By listening to your body and addressing its needs, we create a system of maintenance and prevention rather than treatment and rehab.

Heel cords feeling super tight after yesterday’s long run? It’s probably a good idea to spend a few extra minutes mobilizing and foam rolling while you watch re-runs of “How I Met Your Mother.”

It doesn’t take an hour-long session of yoga to be considered basic maintenance and for you to continue to perform at your best. Take 5-10 minutes daily, with intent and focus to honor what your body is saying to you.

Continue with strength/cross-training

The specificity rule of training tells us that in order to be better at our given sports, we need to train at that sport. So yes, the surest way to run better is to run, and if your time is limited, devote most of it to running. However, the fastest and most robust runners are the ones who are better overall athletes, and not just runners.

Poor preparation -> poor form -> increased stress -> potential for injury

To quote Gray Cook, from his book “Movement”, "The enhanced efficiency gained by two weeks of mobility and stability corrective exercises and calisthenics targeting weak links will FAR outweigh any microscopic loss in metabolic efficiency.”
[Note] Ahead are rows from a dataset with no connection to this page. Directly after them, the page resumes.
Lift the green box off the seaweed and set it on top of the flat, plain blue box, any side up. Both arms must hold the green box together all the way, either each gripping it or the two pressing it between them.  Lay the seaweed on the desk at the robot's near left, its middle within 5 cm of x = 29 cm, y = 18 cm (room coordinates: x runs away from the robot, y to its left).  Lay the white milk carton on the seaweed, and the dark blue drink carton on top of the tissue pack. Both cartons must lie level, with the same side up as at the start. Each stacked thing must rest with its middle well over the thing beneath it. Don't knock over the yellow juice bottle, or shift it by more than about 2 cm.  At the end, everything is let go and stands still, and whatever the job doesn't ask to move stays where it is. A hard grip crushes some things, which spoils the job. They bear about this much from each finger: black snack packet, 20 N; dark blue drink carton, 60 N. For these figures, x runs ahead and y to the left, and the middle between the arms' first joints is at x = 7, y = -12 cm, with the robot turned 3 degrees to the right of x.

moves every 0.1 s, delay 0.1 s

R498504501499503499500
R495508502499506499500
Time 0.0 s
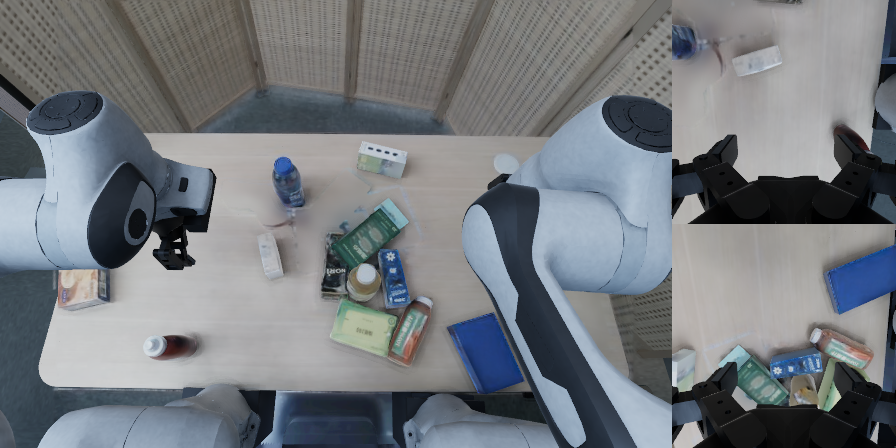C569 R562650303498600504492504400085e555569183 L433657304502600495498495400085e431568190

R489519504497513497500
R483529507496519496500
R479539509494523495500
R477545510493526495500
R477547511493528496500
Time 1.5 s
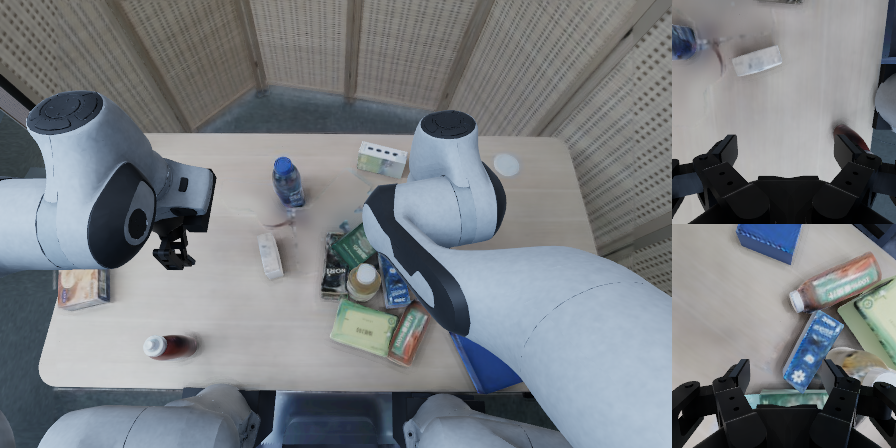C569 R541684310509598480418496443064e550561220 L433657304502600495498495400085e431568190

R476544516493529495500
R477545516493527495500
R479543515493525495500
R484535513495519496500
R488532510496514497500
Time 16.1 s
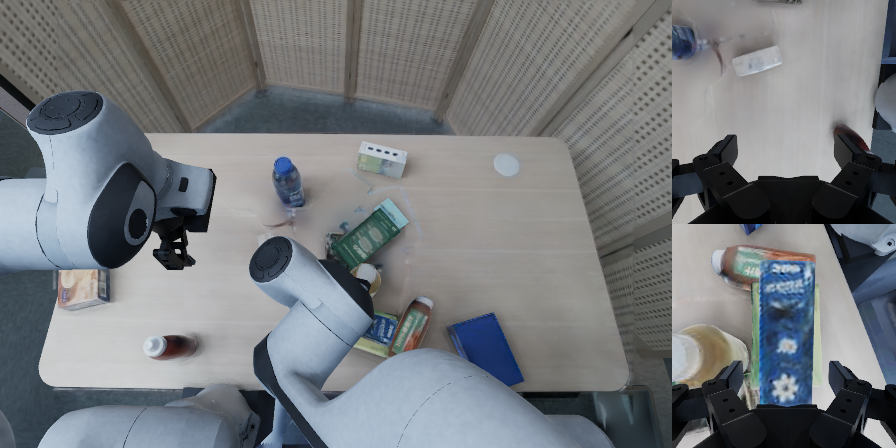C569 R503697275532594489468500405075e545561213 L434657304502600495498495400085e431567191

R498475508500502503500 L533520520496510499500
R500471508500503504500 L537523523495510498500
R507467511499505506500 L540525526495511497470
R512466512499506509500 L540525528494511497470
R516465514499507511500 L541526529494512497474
This is why it’s so essential to incorporate strength training and cross-training into running programs. The goal is build stronger and more injury-resistant runners that are able to tap into power when needed for performance. The only way to build these runners is through strength training. It’s not possible to get stronger through just running.

Overall, running should be thought of a skill and appreciated for the high-level sport that it truly is. In order to continue to participate in this sport without the unwanted side-effects of injury and overtraining, we must blend the aforementioned tips into our programs and training protocols.

Take these tips, apply them, and enjoy your running!